Первые симптомы «мировой скорби» появляются в эпоху чувствительности («Страдания молодого Вертера», 1774, Гёте; «Прогулки одинокого мечтателя», 1782, Ж.Ж.Руссо). Романтизм создает галерею героев, проникнутых «мировой скорбью»: Рене («Атала», 1801, Шатобриана), Рокероль («Титан», 1800-03, Жан Поля), Оберман («Оберман», 1804, Э.де Сенанкура), Манфред («Манфред», 1817) и Чайльд Гарольд («Паломничество Чайльд-Гарольда», 1809-18) Байрона; герои произведений А.де Мюссе, А.де Виньи. В России настроение «мировой скорби» с наибольшей силой выразилось в лирике А.С. Пушкина начала 1820-х и в поэзии М.Ю.Лермонтова. Среди многочисленных певцов «мировой скорби», ставшей модной темой романтической лирики, выделяются Н.Ленау и Дж.Леопарди. «Мировая скорбь», эмоциональная амплитуда которой простирается от скукимеланхолии (ennui, spleen) до «совершенного и нескончаемого отчаяния» (Леопарда. Диалог Тимандра и Элеандра, 1827), всегда обусловлена тотальным и необратимым разрывом бытия и мира: мир больше не воспринимается как достойное место для бытия. Для протагониста «мировая скорбь» в мире «больше нет новых радостей или новых истин, как нет и старых радостей или истин, которые сохранили бы свежесть» (Рокероль в «Титане»; Jean Paul. Werke. Miinchen, 1925), «мир — лишь прах» (Дж.Леопарди. К самому себе, 1820-е). Сознание несовершенства мира нередко сопровождается и ощущением собственной ущербности: герой «Небожественной комедии»(1835) З.Красиньского обнаруживает в своем сердце дыру глубокую, как могила. «Мировая скорбь» проявляется не только на эмоционально-личностном, но и на философском, историко-социологическом уровне: Шатобриан в «Опыте о революциях древних и современных» (1797) отрицает идею прогресса и совершенствования человека; А.Шопенгауэр в трактате «Мир как воля и представление» (1819-44) дает философское обоснование «мировая скорбь», рисуя пессимистическую картину мира как торжества слепой воли, ведущей к страданию. В годы европейской реакции (после 1815) и разгрома национальных революций (начало 1820-х) «мировая скорбь» приобретает политическую окраску, проявляясь как убеждение в обреченности мира на вечное рабство («К чему стадам дары свободы? Их должно резать или стричь». — А.С.Пушкин. «Свободы сеятель пустынный…», 1823).
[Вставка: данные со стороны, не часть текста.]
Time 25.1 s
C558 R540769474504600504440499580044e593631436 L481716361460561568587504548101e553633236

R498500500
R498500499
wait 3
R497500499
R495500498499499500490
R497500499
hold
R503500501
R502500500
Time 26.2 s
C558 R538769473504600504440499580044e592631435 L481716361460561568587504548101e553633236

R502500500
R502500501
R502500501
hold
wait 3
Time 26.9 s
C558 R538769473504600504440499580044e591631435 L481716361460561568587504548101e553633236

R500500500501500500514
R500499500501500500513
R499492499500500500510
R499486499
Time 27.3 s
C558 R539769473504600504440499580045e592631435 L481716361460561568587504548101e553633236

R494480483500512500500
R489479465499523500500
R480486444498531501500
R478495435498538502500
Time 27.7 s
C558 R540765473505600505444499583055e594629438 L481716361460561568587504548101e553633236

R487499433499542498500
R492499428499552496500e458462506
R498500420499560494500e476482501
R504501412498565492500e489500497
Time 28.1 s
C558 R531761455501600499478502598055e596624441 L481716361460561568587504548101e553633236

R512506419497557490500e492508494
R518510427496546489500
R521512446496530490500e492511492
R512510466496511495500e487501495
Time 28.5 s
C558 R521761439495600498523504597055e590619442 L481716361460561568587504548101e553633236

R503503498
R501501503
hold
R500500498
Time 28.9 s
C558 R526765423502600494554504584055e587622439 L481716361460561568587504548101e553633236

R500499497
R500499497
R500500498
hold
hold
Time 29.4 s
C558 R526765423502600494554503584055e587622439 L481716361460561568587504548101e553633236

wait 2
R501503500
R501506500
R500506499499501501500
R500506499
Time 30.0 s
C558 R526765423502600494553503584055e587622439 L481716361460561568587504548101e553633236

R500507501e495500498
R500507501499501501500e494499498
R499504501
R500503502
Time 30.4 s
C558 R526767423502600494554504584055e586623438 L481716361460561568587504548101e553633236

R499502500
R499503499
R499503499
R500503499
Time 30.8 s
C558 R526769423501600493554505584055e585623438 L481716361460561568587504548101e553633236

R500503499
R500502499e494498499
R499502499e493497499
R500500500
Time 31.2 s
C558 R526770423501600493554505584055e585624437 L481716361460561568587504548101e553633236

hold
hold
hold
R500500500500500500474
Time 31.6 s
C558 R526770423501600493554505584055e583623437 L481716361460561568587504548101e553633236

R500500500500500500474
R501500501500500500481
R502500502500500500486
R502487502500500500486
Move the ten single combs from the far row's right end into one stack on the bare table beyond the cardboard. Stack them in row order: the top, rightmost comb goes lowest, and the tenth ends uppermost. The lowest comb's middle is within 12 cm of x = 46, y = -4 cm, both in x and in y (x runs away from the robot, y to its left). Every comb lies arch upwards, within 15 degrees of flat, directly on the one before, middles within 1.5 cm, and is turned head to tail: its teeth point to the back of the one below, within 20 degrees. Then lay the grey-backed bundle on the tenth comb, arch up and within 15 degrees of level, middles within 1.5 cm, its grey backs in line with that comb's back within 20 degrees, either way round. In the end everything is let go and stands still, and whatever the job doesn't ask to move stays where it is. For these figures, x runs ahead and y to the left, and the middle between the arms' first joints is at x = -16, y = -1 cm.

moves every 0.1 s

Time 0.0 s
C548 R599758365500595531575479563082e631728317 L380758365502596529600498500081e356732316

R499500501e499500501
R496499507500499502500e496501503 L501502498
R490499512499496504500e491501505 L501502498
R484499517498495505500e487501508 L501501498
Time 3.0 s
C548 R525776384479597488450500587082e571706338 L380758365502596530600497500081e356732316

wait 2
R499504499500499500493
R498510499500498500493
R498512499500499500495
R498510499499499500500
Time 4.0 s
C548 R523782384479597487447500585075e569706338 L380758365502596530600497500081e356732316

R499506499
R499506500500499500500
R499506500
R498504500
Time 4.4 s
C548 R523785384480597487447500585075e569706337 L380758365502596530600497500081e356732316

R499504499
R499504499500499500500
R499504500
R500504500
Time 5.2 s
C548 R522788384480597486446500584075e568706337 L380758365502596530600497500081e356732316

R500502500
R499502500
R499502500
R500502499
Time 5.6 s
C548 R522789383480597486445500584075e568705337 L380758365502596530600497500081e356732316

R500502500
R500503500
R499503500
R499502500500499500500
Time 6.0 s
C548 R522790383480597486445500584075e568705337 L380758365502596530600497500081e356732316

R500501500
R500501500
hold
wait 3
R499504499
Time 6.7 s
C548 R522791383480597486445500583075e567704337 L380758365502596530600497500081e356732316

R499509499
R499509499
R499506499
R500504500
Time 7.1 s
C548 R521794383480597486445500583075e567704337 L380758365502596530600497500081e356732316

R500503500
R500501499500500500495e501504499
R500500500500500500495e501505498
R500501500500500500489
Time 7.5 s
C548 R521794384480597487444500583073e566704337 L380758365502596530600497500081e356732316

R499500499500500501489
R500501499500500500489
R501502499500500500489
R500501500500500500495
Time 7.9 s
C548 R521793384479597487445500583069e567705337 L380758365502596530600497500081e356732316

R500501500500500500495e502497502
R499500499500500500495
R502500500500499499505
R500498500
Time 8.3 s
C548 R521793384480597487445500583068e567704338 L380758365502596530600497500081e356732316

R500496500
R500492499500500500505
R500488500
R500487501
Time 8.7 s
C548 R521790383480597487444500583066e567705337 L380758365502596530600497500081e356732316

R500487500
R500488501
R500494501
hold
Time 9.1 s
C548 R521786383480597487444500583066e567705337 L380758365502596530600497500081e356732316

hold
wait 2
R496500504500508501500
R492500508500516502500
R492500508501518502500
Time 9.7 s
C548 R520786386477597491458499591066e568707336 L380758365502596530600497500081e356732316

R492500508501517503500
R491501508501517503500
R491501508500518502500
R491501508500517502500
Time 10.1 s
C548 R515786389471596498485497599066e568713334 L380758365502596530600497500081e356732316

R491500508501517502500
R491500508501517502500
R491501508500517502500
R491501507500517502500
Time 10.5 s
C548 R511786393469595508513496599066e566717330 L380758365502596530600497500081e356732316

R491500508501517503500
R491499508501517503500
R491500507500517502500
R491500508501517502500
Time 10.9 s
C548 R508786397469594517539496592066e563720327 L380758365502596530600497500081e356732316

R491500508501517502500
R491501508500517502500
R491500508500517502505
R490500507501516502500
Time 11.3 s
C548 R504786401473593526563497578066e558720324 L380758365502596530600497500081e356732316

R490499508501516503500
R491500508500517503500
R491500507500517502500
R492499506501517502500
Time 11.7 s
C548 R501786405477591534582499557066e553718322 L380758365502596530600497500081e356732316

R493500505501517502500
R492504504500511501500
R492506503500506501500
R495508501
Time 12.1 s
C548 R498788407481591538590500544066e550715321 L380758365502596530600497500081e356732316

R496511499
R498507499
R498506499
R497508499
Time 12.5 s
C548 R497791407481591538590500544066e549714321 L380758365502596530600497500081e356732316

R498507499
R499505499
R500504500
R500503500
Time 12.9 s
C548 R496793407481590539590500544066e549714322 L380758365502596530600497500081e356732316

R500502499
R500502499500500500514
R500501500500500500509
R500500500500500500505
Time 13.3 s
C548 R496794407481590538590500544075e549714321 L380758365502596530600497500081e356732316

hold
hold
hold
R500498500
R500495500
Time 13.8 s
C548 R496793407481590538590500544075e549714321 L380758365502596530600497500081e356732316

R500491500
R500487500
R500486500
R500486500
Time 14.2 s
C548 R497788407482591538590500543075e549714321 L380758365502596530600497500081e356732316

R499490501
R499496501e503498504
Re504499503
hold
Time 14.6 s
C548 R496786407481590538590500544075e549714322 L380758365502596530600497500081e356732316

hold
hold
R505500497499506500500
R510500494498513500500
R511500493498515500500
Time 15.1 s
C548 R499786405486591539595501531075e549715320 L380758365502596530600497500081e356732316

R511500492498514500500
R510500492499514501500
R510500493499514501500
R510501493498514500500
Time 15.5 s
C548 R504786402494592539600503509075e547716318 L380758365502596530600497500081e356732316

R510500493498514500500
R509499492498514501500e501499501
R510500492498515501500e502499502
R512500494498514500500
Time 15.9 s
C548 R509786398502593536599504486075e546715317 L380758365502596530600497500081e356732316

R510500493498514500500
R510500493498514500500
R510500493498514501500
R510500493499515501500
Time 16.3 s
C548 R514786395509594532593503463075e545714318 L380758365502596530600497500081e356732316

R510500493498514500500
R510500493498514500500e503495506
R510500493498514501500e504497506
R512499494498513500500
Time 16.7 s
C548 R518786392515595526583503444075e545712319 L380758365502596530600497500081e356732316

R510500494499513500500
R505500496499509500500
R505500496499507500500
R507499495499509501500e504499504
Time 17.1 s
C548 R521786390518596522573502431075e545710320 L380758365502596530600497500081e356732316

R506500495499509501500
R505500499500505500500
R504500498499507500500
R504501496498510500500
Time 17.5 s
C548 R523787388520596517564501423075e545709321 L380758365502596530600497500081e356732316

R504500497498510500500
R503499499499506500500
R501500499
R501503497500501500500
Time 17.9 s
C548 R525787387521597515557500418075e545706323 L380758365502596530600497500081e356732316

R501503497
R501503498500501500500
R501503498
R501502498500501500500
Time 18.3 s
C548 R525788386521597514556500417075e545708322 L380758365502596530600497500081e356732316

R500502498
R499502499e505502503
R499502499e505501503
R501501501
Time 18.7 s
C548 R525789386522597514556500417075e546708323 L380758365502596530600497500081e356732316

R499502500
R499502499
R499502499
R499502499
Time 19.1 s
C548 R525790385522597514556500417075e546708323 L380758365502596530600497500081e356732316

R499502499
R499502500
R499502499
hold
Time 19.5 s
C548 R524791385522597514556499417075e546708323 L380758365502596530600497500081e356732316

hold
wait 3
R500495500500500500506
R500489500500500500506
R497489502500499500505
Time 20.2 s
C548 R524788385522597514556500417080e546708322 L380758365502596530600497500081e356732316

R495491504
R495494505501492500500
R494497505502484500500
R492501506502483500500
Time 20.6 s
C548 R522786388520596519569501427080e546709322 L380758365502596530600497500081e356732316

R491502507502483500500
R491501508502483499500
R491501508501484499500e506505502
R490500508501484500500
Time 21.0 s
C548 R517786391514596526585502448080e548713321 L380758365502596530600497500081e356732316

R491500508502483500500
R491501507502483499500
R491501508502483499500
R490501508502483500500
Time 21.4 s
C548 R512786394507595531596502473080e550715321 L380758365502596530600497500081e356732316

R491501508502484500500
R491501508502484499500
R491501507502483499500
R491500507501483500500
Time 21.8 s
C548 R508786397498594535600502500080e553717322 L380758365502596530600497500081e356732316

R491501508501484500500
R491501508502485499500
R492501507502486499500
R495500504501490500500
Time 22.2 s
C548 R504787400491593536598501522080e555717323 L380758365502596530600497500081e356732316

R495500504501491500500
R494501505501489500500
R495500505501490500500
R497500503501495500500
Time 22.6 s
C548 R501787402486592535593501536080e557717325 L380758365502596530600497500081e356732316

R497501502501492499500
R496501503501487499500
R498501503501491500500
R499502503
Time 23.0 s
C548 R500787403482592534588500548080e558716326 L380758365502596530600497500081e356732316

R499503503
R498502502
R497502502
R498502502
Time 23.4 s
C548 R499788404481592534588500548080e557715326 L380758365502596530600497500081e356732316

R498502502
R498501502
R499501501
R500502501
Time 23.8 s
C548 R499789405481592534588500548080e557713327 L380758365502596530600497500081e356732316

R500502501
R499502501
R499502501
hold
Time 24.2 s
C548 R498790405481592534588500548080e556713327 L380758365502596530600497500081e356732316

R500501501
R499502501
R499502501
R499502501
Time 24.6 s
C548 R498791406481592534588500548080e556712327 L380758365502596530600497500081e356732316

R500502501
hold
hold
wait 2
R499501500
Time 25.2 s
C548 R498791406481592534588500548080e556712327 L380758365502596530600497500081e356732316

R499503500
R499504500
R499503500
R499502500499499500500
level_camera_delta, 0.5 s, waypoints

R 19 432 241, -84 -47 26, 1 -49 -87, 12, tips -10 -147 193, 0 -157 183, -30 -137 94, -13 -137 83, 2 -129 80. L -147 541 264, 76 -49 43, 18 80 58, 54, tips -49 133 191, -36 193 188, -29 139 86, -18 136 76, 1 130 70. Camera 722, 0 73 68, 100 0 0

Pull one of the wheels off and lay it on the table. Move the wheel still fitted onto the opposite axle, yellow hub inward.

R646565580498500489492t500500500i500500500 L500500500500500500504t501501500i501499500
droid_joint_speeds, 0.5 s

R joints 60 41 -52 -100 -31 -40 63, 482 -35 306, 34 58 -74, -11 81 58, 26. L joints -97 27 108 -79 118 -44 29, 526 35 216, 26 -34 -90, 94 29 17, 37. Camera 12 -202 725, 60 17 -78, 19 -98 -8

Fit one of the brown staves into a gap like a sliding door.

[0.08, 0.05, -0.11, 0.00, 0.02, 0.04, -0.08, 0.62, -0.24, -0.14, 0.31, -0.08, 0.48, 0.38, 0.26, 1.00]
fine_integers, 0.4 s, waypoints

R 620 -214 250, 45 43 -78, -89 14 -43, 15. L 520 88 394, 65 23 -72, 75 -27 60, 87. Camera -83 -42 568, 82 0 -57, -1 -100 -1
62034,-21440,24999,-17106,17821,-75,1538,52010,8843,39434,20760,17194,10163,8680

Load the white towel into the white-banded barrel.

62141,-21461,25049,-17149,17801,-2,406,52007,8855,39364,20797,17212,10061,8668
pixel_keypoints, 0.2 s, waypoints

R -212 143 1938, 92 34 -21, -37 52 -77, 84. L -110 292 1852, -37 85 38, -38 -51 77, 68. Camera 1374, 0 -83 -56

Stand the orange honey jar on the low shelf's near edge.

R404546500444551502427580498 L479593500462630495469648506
В раннем романтизме «мировая скорбь» нередко сопровождается устремлением к иному, «подлинному» миру; в поэзии В.А.Жуковского «мировая скорбь» — это «совершенное недовольство собою, миром, людьми, недовольство тихое, унылое и от того стремление за пределы мира» (Полевой Н.А. Очерки русской литературы). Позднее эта вера в потустороннее утоление «мировой скорби» выражается все реже и слабее, подменяясь богоборческим бунтом, готовностью «вернуть Богу билет»: уже Ф.Р.де Шатобриан объясняет задержку в своем рождении тем, что «я сопротивлялся, жизнь не прельщала меня» («Замогильные записки», 1848-50); Байрон в «Каине» (1821) самого Бога изображает скучающим; А.Суинберн благодарит богов за то, что «ни одна жизнь не длится вечно» («Сад Прозерпины», 1866); Шопенгауэр разоблачает Христа как демагога (Schopenhauers Gesprache und Selbstgesprache. Berlin, 1889). Умонастроение мировой скорби, выработанное в романтизме, глубоко укореняется в европейской культурной традиции: ей во многом наследует и богооставленность антигероев Достоевского, и ужас от сознания «посредственности мира» (Где Мопассан. На воде, 1888), испытываемый героями Г.Флобера, Мопассана, Э.Золя, А.П.Чехова, и переживание абсурдности бытия в литературе 20 века (Ф.Кафка, С.Беккет, Вен.Ерофеев и др.)

Словосочетание «мировая скорбь» произошло от немецкого Weltschmerz; в том же смысле употреблялось французское mal du siecle, что в переводе означает — болезнь века.